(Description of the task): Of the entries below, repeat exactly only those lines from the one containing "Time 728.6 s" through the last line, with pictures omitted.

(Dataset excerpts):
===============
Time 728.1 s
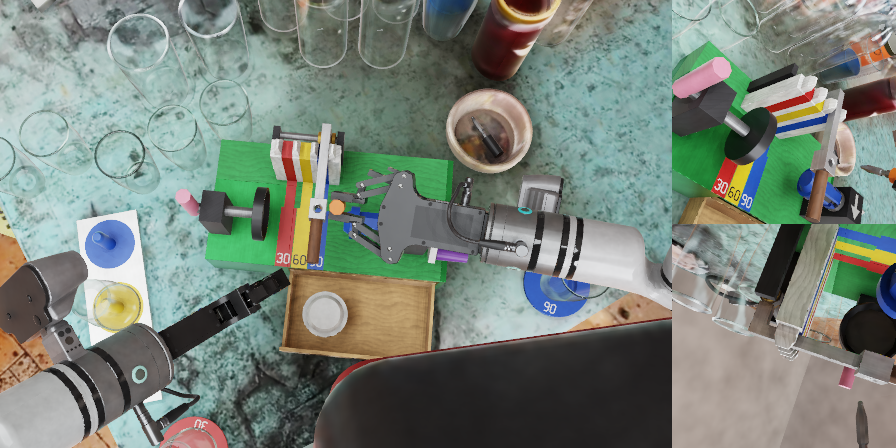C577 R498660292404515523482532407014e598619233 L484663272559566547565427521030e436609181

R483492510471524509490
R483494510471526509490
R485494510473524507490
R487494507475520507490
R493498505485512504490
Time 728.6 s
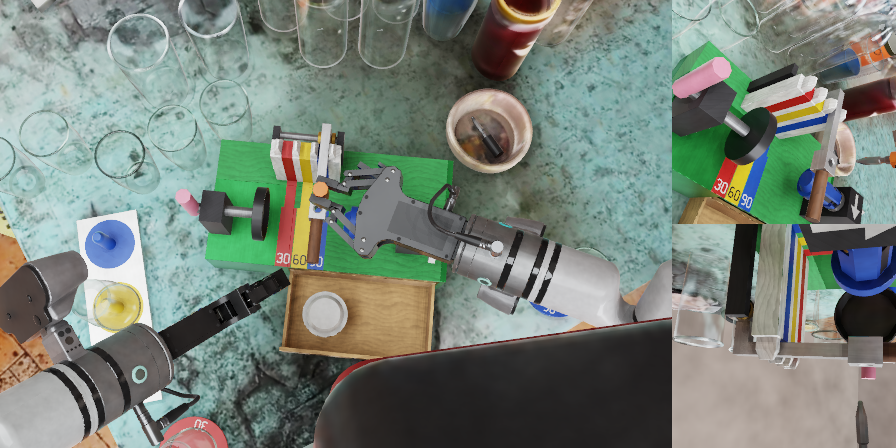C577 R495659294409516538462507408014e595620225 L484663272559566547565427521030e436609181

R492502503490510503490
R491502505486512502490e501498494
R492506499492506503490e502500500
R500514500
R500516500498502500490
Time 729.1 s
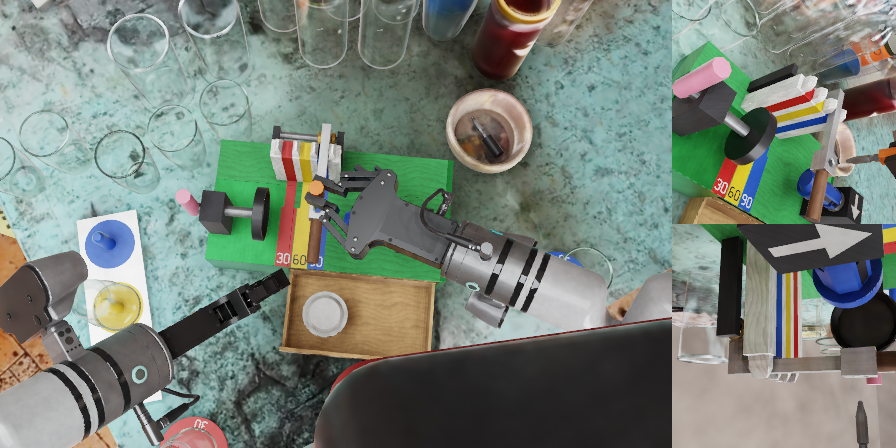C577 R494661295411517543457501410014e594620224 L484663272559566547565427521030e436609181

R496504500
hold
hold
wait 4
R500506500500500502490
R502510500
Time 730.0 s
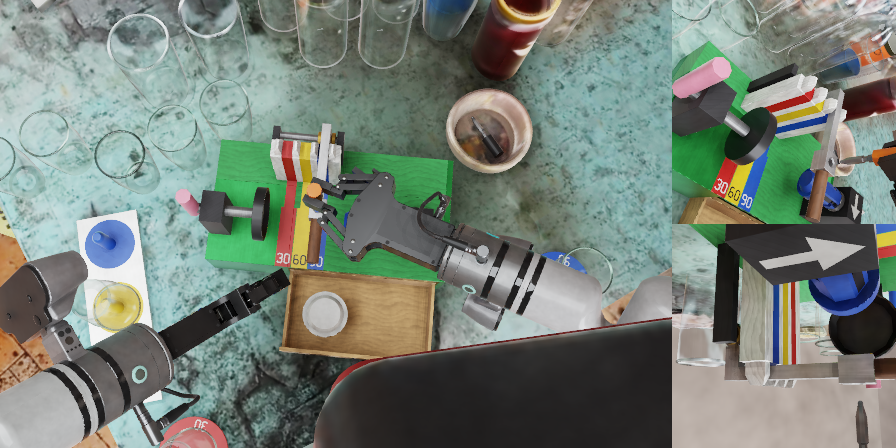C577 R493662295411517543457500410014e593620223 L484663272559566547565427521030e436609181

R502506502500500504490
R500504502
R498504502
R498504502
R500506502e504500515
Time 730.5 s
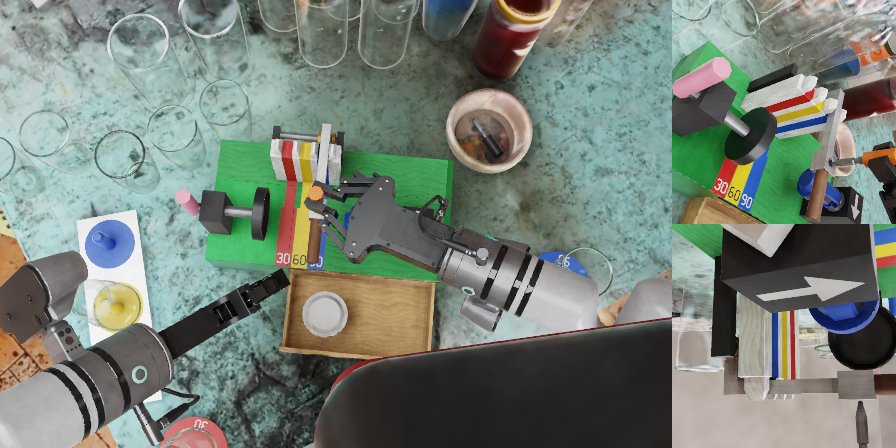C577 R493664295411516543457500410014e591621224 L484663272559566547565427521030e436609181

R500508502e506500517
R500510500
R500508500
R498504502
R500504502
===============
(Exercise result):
Time 728.6 s
C577 R495659294409516538462507408014e595620225 L484663272559566547565427521030e436609181

R492502503490510503490
R491502505486512502490e501498494
R492506499492506503490e502500500
R500514500
R500516500498502500490
Time 729.1 s
C577 R494661295411517543457501410014e594620224 L484663272559566547565427521030e436609181

R496504500
hold
hold
wait 4
R500506500500500502490
R502510500
Time 730.0 s
C577 R493662295411517543457500410014e593620223 L484663272559566547565427521030e436609181

R502506502500500504490
R500504502
R498504502
R498504502
R500506502e504500515
Time 730.5 s
C577 R493664295411516543457500410014e591621224 L484663272559566547565427521030e436609181

R500508502e506500517
R500510500
R500508500
R498504502
R500504502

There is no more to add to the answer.